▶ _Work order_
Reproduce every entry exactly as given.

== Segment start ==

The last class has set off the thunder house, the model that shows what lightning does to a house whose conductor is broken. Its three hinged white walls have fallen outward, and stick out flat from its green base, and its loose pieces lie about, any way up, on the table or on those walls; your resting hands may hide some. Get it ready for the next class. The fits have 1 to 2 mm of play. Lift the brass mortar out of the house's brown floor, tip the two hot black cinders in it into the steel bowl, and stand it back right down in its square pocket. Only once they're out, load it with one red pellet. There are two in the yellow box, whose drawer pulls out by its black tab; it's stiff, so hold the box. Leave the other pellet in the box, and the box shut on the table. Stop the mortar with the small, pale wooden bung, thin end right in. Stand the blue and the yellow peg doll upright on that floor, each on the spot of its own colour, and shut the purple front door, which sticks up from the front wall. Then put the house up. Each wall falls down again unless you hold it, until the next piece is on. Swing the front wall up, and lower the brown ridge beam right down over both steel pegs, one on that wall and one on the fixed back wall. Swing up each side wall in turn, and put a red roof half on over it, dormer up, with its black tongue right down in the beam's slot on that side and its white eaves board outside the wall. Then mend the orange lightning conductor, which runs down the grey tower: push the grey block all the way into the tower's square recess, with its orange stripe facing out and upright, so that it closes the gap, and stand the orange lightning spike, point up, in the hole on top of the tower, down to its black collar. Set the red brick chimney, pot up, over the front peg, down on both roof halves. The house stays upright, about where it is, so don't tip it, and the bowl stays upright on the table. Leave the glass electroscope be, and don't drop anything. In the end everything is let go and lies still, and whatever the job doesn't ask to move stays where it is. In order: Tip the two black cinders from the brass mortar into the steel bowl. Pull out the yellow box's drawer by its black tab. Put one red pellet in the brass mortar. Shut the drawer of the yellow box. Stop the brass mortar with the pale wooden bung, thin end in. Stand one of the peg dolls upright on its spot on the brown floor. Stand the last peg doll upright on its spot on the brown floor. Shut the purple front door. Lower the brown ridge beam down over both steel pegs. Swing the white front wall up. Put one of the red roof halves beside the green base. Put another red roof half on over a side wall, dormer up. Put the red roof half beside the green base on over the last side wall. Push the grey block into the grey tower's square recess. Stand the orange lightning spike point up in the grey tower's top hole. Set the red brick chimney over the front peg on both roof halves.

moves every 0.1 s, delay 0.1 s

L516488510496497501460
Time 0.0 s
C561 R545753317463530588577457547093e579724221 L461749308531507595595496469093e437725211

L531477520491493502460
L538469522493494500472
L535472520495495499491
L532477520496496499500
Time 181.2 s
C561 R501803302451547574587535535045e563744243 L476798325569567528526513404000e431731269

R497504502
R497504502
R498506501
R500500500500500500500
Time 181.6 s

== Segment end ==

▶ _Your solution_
The last class has set off the thunder house, the model that shows what lightning does to a house whose conductor is broken. Its three hinged white walls have fallen outward, and stick out flat from its green base, and its loose pieces lie about, any way up, on the table or on those walls; your resting hands may hide some. Get it ready for the next class. The fits have 1 to 2 mm of play. Lift the brass mortar out of the house's brown floor, tip the two hot black cinders in it into the steel bowl, and stand it back right down in its square pocket. Only once they're out, load it with one red pellet. There are two in the yellow box, whose drawer pulls out by its black tab; it's stiff, so hold the box. Leave the other pellet in the box, and the box shut on the table. Stop the mortar with the small, pale wooden bung, thin end right in. Stand the blue and the yellow peg doll upright on that floor, each on the spot of its own colour, and shut the purple front door, which sticks up from the front wall. Then put the house up. Each wall falls down again unless you hold it, until the next piece is on. Swing the front wall up, and lower the brown ridge beam right down over both steel pegs, one on that wall and one on the fixed back wall. Swing up each side wall in turn, and put a red roof half on over it, dormer up, with its black tongue right down in the beam's slot on that side and its white eaves board outside the wall. Then mend the orange lightning conductor, which runs down the grey tower: push the grey block all the way into the tower's square recess, with its orange stripe facing out and upright, so that it closes the gap, and stand the orange lightning spike, point up, in the hole on top of the tower, down to its black collar. Set the red brick chimney, pot up, over the front peg, down on both roof halves. The house stays upright, about where it is, so don't tip it, and the bowl stays upright on the table. Leave the glass electroscope be, and don't drop anything. In the end everything is let go and lies still, and whatever the job doesn't ask to move stays where it is. In order: Tip the two black cinders from the brass mortar into the steel bowl. Pull out the yellow box's drawer by its black tab. Put one red pellet in the brass mortar. Shut the drawer of the yellow box. Stop the brass mortar with the pale wooden bung, thin end in. Stand one of the peg dolls upright on its spot on the brown floor. Stand the last peg doll upright on its spot on the brown floor. Shut the purple front door. Lower the brown ridge beam down over both steel pegs. Swing the white front wall up. Put one of the red roof halves beside the green base. Put another red roof half on over a side wall, dormer up. Put the red roof half beside the green base on over the last side wall. Push the grey block into the grey tower's square recess. Stand the orange lightning spike point up in the grey tower's top hole. Set the red brick chimney over the front peg on both roof halves.

moves every 0.1 s, delay 0.1 s

L516488510496497501460
Time 0.0 s
C561 R545753317463530588577457547093e579724221 L461749308531507595595496469093e437725211

L531477520491493502460
L538469522493494500472
L535472520495495499491
L532477520496496499500
Time 181.2 s
C561 R501803302451547574587535535045e563744243 L476798325569567528526513404000e431731269

R497504502
R497504502
R498506501
R500500500500500500500
Time 181.6 s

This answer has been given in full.